Forensic Investigators Recover Deleted J6 Files

The select committee’s deletion of the files violates House rules.

Last August, a report surfaced that the whereabouts of some of the files pertaining to events at the Capitol on January 6, 2021, were unknown. This included transcriptions of videos, recordings of interviews and depositions, and other items. It was suggested that the House J6 committee may have destroyed them once it issued its report and disbanded in December 2022. 

House Rule VII requires the preservation of House records at the end of each two-year term. The chair of the J6 committee, Representative Bennie Thompson of Mississippi, claimed the rules of the House had been followed. 

The current House Administration Oversight Committee Chair, Representative Barry Loudermilk of Georgia, sent a letter to Representative Thompson requesting items such as passwords for retrieving the data, which is believed to have been deleted. Some information has been received, but the committee hired a digital forensics team to determine what information had not been provided.  

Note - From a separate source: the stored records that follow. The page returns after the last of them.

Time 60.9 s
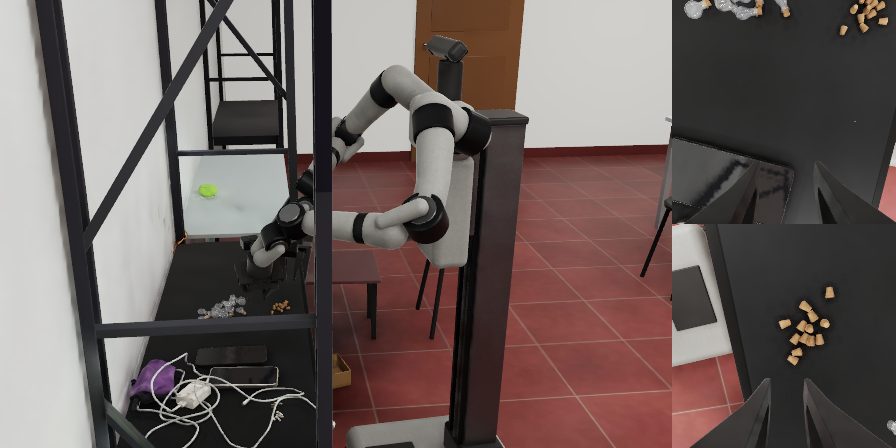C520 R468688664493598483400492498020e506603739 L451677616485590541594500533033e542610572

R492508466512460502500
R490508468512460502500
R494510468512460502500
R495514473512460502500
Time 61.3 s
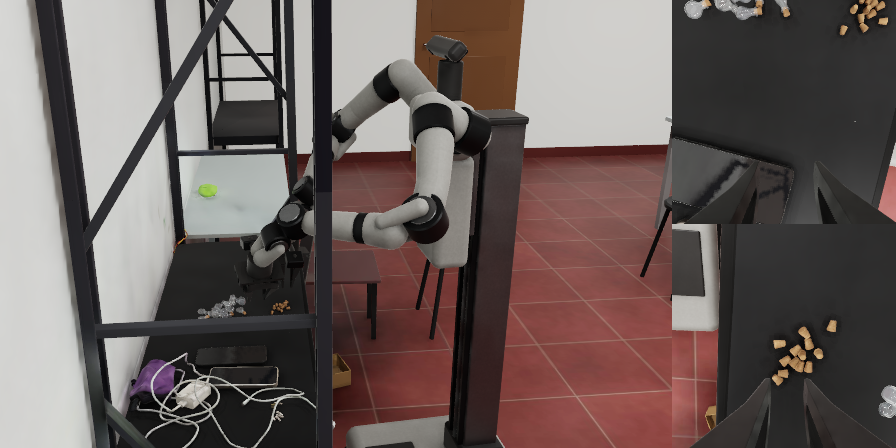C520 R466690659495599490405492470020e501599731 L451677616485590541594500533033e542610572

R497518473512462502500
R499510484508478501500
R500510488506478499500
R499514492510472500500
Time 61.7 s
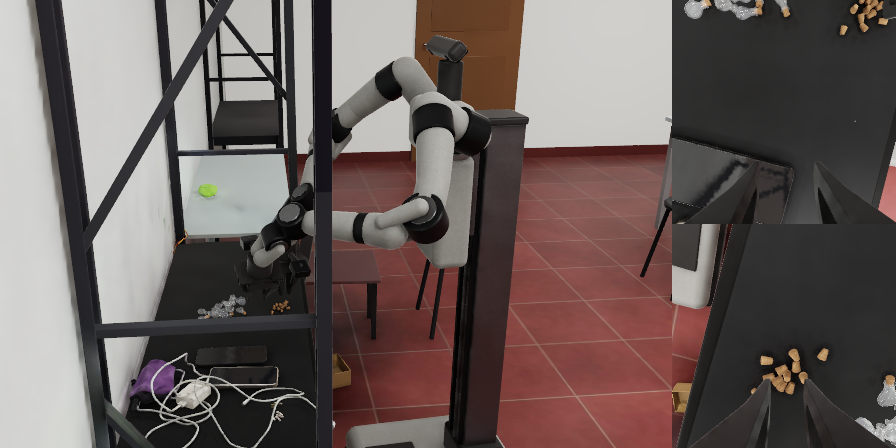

The forensics team has recovered over 100 files that were encrypted and deleted on January 1, 2023, two days before the new Congress was sworn in and the new investigatory committee was established. Representative Loudermilk believes there could be more and has asked the former chairman to provide a “list of passwords” for all of the prior select committee’s files. 

Representative Loudermilk said the select committee under Speaker Pelosi prevented Americans “from seeing certain documents produced in their investigation“ and failed “to preserve critical information and videos as required by House rules.” He added, “This is not the first report of missing data from the Jan. 6 select committee.”  

As the Lord Leads, Pray with Us…

  • For Chair Loudermilk as he seeks access to information the select committee has not disclosed.
  • For the members of the current committee as they attempt to make the results of the prior investigation transparent to the public.